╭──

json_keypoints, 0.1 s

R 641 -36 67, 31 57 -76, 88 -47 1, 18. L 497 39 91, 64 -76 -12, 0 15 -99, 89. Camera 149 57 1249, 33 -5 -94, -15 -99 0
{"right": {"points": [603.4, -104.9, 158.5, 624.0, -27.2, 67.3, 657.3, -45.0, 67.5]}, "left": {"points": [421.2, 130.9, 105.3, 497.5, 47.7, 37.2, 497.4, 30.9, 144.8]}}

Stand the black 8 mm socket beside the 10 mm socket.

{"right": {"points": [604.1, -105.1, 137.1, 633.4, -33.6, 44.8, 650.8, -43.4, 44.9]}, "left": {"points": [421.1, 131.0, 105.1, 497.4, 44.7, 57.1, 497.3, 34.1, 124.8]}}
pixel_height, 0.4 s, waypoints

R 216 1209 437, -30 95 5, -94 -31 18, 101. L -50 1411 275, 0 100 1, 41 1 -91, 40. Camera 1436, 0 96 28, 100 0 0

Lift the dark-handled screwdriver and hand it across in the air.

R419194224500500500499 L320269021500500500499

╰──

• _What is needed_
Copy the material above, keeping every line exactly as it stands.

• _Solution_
json_keypoints, 0.1 s

R 641 -36 67, 31 57 -76, 88 -47 1, 18. L 497 39 91, 64 -76 -12, 0 15 -99, 89. Camera 149 57 1249, 33 -5 -94, -15 -99 0
{"right": {"points": [603.4, -104.9, 158.5, 624.0, -27.2, 67.3, 657.3, -45.0, 67.5]}, "left": {"points": [421.2, 130.9, 105.3, 497.5, 47.7, 37.2, 497.4, 30.9, 144.8]}}

Stand the black 8 mm socket beside the 10 mm socket.

{"right": {"points": [604.1, -105.1, 137.1, 633.4, -33.6, 44.8, 650.8, -43.4, 44.9]}, "left": {"points": [421.1, 131.0, 105.1, 497.4, 44.7, 57.1, 497.3, 34.1, 124.8]}}
pixel_height, 0.4 s, waypoints

R 216 1209 437, -30 95 5, -94 -31 18, 101. L -50 1411 275, 0 100 1, 41 1 -91, 40. Camera 1436, 0 96 28, 100 0 0

Lift the dark-handled screwdriver and hand it across in the air.

R419194224500500500499 L320269021500500500499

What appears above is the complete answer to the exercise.